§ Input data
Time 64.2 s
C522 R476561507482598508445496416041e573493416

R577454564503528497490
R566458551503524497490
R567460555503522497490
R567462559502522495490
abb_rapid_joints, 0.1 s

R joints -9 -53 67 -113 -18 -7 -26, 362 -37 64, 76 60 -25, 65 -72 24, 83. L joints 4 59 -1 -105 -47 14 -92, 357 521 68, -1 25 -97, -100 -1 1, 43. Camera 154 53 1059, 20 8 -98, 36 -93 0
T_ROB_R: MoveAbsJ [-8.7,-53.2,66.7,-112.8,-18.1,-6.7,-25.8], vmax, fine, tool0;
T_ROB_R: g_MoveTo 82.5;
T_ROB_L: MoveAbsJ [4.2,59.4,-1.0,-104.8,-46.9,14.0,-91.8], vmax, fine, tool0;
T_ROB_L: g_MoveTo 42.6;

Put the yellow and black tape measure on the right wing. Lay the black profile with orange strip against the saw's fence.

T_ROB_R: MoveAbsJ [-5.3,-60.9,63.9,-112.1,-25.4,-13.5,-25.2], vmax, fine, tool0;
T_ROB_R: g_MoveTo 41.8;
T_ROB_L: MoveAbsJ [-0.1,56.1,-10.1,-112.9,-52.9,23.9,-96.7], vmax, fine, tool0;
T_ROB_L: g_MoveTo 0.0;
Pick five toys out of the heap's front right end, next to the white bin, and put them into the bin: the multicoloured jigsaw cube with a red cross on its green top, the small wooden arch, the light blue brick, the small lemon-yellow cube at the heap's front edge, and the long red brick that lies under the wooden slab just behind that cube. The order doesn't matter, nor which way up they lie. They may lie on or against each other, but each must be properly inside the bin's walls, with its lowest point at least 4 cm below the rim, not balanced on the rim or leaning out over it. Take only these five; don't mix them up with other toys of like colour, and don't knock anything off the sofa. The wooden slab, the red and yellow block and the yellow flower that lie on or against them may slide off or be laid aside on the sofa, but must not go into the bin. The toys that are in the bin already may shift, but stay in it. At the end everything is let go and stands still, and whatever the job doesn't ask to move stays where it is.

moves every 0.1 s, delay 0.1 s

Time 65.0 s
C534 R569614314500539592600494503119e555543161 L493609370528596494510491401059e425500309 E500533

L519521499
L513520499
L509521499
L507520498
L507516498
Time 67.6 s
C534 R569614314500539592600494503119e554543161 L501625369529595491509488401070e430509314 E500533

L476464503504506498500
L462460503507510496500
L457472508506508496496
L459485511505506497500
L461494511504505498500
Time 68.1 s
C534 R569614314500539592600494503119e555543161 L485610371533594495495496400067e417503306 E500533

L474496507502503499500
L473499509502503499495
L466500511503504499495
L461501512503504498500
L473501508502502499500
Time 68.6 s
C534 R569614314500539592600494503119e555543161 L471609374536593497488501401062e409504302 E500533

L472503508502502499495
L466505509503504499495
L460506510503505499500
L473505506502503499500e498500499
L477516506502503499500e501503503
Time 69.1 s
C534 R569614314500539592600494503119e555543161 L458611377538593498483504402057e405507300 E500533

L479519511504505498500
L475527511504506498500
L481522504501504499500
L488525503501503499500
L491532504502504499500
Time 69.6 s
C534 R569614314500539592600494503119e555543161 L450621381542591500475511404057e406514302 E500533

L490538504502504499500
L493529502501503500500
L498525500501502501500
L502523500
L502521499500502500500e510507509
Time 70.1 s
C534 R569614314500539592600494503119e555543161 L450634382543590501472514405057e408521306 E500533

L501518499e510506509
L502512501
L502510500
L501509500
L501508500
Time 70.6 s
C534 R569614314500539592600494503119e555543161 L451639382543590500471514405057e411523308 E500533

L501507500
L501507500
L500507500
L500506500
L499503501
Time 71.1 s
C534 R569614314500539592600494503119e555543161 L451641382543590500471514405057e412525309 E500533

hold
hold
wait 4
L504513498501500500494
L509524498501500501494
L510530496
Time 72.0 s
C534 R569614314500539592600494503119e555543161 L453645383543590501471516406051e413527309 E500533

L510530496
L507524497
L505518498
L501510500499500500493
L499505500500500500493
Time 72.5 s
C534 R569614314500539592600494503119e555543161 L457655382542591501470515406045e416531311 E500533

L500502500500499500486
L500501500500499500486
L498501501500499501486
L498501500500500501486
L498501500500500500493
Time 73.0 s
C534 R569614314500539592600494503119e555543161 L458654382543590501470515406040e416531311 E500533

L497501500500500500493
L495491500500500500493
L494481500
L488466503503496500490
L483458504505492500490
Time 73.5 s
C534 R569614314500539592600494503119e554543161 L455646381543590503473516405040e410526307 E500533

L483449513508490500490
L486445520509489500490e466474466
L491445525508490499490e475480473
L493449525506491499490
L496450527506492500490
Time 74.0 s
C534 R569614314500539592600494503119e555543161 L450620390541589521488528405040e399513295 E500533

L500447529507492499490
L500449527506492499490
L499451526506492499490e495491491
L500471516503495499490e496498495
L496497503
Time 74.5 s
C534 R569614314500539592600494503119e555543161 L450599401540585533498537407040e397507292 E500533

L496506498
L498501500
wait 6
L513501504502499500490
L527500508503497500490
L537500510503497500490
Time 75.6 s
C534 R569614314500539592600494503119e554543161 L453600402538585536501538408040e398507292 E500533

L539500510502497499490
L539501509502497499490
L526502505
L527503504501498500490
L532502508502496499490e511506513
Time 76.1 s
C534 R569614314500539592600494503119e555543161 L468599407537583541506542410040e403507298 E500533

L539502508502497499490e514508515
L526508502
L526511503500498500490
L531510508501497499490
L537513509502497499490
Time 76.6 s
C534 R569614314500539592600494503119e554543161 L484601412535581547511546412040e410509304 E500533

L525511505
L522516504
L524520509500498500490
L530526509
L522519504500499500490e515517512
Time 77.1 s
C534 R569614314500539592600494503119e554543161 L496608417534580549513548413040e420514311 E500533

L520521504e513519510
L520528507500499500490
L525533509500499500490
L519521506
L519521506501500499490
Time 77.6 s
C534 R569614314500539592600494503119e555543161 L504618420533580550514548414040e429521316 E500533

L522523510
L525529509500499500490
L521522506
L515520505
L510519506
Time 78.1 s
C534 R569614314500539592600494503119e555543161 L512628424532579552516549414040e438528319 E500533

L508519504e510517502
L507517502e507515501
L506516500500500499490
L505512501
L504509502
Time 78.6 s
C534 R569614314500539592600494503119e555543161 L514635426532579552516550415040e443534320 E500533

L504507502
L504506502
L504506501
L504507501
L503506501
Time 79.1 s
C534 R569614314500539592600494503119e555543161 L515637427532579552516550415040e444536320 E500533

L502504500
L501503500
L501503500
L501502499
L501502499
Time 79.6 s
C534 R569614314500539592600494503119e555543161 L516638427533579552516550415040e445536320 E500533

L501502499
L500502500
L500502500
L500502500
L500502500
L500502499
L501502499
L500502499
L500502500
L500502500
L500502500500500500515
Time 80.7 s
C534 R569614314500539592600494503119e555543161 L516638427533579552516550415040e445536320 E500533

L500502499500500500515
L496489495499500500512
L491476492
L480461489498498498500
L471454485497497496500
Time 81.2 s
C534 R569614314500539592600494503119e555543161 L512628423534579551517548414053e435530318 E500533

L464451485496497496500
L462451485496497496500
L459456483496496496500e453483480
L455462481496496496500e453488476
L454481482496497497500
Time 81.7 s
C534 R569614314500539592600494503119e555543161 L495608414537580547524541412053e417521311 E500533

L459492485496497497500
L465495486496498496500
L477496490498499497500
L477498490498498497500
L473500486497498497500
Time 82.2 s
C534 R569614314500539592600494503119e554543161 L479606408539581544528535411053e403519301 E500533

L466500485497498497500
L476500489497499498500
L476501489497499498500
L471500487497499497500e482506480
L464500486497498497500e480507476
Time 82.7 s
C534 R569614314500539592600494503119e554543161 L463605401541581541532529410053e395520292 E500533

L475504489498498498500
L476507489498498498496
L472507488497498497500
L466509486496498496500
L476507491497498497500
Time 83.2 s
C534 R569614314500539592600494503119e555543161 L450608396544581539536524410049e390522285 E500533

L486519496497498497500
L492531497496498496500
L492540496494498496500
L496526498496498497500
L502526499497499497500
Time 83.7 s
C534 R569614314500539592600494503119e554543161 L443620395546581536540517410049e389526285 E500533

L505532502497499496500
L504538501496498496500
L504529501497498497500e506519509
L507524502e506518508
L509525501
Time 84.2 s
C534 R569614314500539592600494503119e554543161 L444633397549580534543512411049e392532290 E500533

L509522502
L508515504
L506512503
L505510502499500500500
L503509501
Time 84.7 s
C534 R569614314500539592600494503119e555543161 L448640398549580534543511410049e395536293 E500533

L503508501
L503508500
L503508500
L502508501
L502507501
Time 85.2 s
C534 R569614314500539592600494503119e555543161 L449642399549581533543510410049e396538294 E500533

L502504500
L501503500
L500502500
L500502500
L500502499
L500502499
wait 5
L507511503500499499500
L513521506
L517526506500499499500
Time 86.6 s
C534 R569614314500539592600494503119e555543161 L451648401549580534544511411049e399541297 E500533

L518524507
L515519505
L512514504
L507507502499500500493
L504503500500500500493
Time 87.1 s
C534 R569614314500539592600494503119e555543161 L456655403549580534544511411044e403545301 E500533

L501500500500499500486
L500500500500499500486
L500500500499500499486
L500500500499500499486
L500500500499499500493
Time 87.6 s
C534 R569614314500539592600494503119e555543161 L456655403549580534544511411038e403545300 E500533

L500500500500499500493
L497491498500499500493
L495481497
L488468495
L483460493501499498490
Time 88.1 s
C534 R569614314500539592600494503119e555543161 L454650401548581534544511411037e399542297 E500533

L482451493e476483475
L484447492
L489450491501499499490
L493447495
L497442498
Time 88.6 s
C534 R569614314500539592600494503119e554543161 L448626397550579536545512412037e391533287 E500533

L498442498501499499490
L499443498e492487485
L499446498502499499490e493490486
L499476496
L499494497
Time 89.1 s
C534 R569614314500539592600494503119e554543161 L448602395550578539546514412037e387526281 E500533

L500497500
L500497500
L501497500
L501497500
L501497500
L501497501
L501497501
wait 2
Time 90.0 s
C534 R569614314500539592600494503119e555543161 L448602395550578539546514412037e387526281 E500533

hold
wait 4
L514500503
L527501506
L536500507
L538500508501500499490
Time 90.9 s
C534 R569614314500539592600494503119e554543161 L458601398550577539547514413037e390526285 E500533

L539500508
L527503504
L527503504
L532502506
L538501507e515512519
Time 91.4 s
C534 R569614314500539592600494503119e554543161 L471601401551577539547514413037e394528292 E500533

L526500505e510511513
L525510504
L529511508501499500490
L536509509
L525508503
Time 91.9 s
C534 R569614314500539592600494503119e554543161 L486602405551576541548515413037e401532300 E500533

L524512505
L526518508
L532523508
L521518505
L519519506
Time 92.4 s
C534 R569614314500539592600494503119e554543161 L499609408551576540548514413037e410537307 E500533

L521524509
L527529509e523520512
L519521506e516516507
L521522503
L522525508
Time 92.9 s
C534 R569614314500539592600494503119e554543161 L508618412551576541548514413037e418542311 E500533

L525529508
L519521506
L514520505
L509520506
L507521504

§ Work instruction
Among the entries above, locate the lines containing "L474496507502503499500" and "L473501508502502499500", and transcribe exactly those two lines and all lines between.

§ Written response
L474496507502503499500
L473499509502503499495
L466500511503504499495
L461501512503504498500
L473501508502502499500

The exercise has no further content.